David Jaggins barely shrugged. “Last time we were together,” he said.
Gustus grimaced. “Best friends, huh?”
“Not in the mood for your shit, Gus,” David threw back.
“My shit or your best friend’s either, I guess.”
“Fuck you, Gus.”
“Alright enough goddammit!” Magnus Barnaby snarled before a sigh escaped him. “It’s obvious where he is, isn’t it?”
Dread settled to the faces of the other three men in the room.
“Fuck,” Reese Tovin groaned, twisting fretfully in the recliner he occupied. “Merc and the rest of those pricks will break him in half as soon as look at him.”
“Give the guy some credit, Ree,” Magnus said. “Ben may be paranoid, but he’s not that much of an idiot. He knows how to lay low-to strike when the time is right.”
“What do you think he’s planning to do?”
“He’s planning to strike, Ree.” Magnus grimaced. “Chances are, he’ll try to woo Nica back into his bed.”
“Damn fool,” Gustus muttered, “setting himself up to be caught and us right along with him.”
“They’ll have to find us first-which is why we’re staying put.” Magnus reminded his friends.
David Jaggins had lost interest in the game. Tossing aside the controller, he stewed for a moment. “If she’s alive, does that mean the others-”
“Can’t afford to be preoccupied with that nonsense,” Magnus cut in.
“But what if they are?” Gustus was bold enough to persist.
“If they’re alive then they clearly didn’t give enough of a damn about us to inform us of the fact, To hell with them,” Magnus scoffed.
Reese, Gustus and David shared looks. No one dared to point out the way Magnus’ voice broke when he spoke.
“Anyway,” David sighed in an attempt to dispel the lethal tension in the vast den. They had been camped out in the beach house for over four months. “If Ben’s actions turn into a shitshow,” he said, “we could be on the run indefinitely.”
“Hell D, what else is new?” Gustus snapped. “We’ve been living in a constant state of being on the run in case you hadn’t noticed.”
“Come on Gus,” Reeves groaned. “We went into this thinking it was our ticket back inside. So much for that happening if Ben gets himself some undo attention out in V.A.”
“Getting back inside? Are you serious Ree?” Dark laughter underscored David’s words. “Somewhere in the back of all our minds, we had to know that was bullshit. The GAN as we know it, is over. We didn’t side with Merc in his rebellion, remember? Doubtful Pope would welcome us with open arms since he’s the head guy in charge now.”
Gustus snorted. “Fat chance of that happening anyway after what we did for Zoo.”
A shatter punctuated the discussion. Magnus had hurled a glass bowl filled with chips against a far wall. “Fucking traitors,” he seethed, “We couldn’t have joined up with them even if Merc had sent the offer on a gold plate.”
“Yeah well, Merc wasn’t the only side we turned our backs on,” Reese put in. “Mighta helped if we’d sided with the Network instead of hiding out ‘til it was all over.”
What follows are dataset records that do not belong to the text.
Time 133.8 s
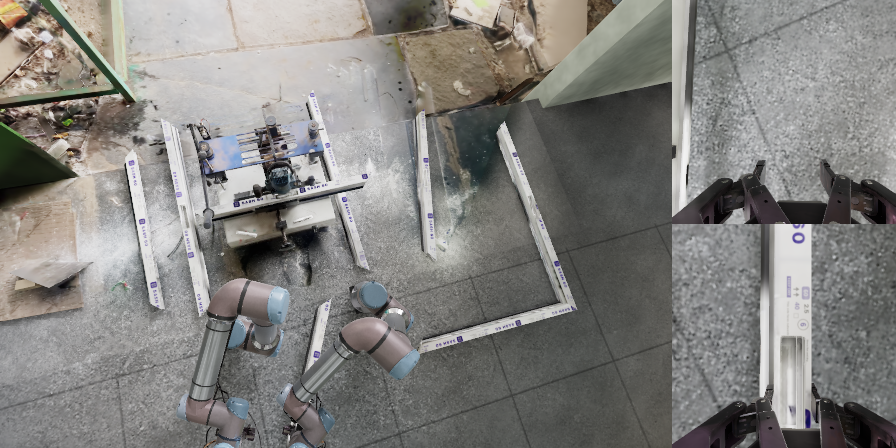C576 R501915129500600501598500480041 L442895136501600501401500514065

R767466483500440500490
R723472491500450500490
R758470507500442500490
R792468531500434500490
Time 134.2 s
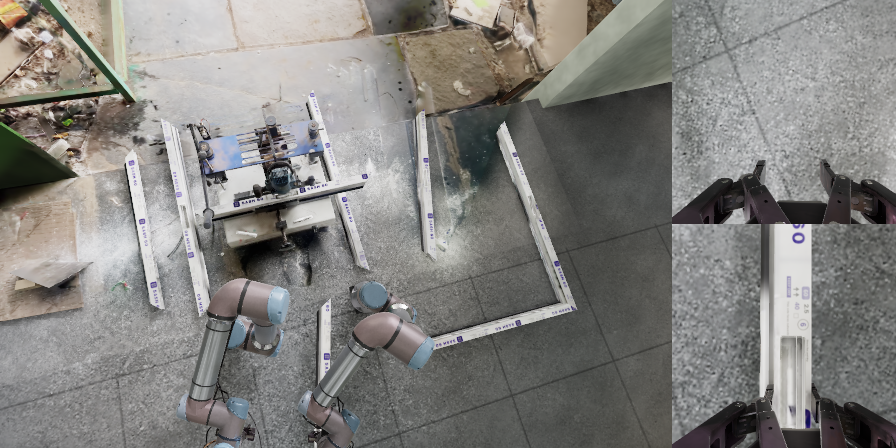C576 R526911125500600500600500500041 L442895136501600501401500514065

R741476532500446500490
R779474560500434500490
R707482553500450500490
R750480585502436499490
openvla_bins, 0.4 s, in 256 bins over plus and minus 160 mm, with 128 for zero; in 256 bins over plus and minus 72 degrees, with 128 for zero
“Yeah well, no sense cryin’ over it now,” Gustus said. “Instead of a welcome back from Pope, we need to be concerned over why we haven’t heard from more of our so-called allies in the GAN,” he added. “When Marshall tagged us for this, he said it’d be our way back to powerful friends.”
“Too bad the fat bastard didn’t say who those friends were,” Magnus grumbled, while kicking at the glass and chips crushing beneath his shoes as he paced. “Now he’s in custody and we’re...”
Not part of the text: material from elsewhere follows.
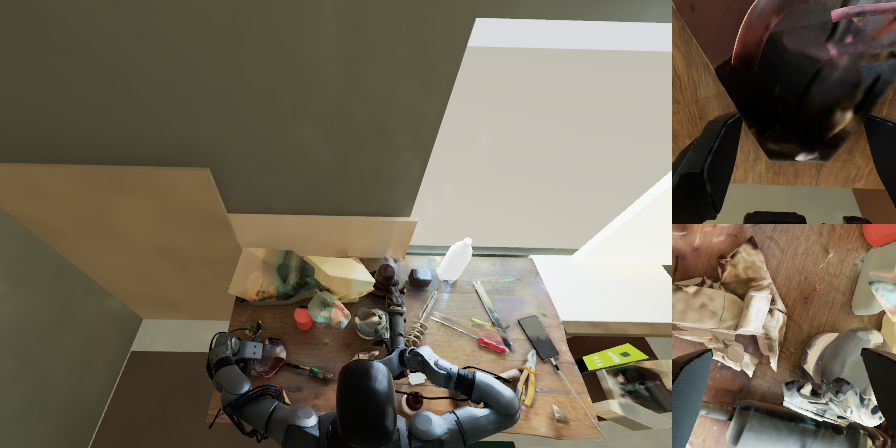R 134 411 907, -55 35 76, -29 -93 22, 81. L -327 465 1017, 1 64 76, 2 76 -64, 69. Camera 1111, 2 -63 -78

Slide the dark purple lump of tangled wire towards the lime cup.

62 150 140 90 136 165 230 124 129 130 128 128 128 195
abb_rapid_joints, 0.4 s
David frowned when his old friend trailed into silence. “Mag?”
“Son of a bitch,” Magnus began to grin.
“Wanna let us in on the joke, man?” Reese encouraged.
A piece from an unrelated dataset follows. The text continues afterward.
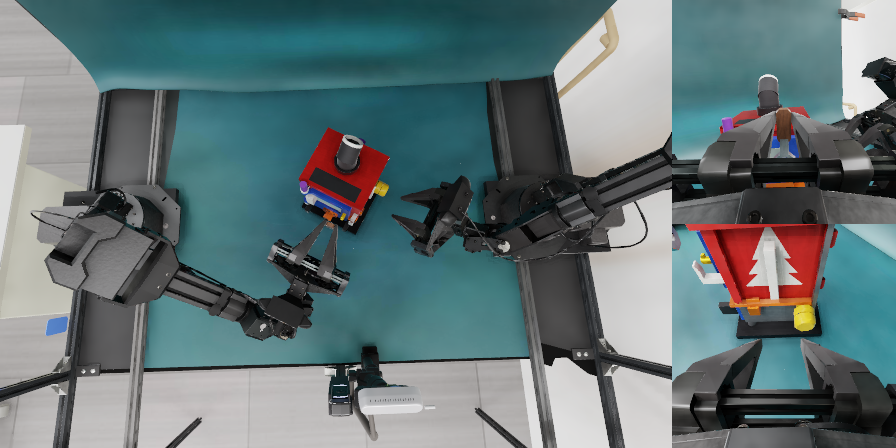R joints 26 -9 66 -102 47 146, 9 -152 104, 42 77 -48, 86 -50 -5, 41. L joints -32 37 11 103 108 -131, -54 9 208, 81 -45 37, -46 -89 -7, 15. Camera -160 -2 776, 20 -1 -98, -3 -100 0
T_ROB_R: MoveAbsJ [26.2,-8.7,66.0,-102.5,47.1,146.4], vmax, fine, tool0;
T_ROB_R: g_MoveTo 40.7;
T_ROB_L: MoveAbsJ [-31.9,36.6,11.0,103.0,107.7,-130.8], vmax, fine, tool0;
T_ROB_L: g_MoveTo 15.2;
“That son of a bitch Ben,” Magnus shook his head. “Took his unpredictable ass to make me see it.”
“Hell Mag, see what?”
“That we’ve laid low long enough, Dave,” Magnus’ grin spread. “Maybe Ben’s on the right track.”
“What are you thinkin’, man?” David asked.
“I’m thinkin’, maybe Ben isn’t the only one who should be trying to connect with old friends.”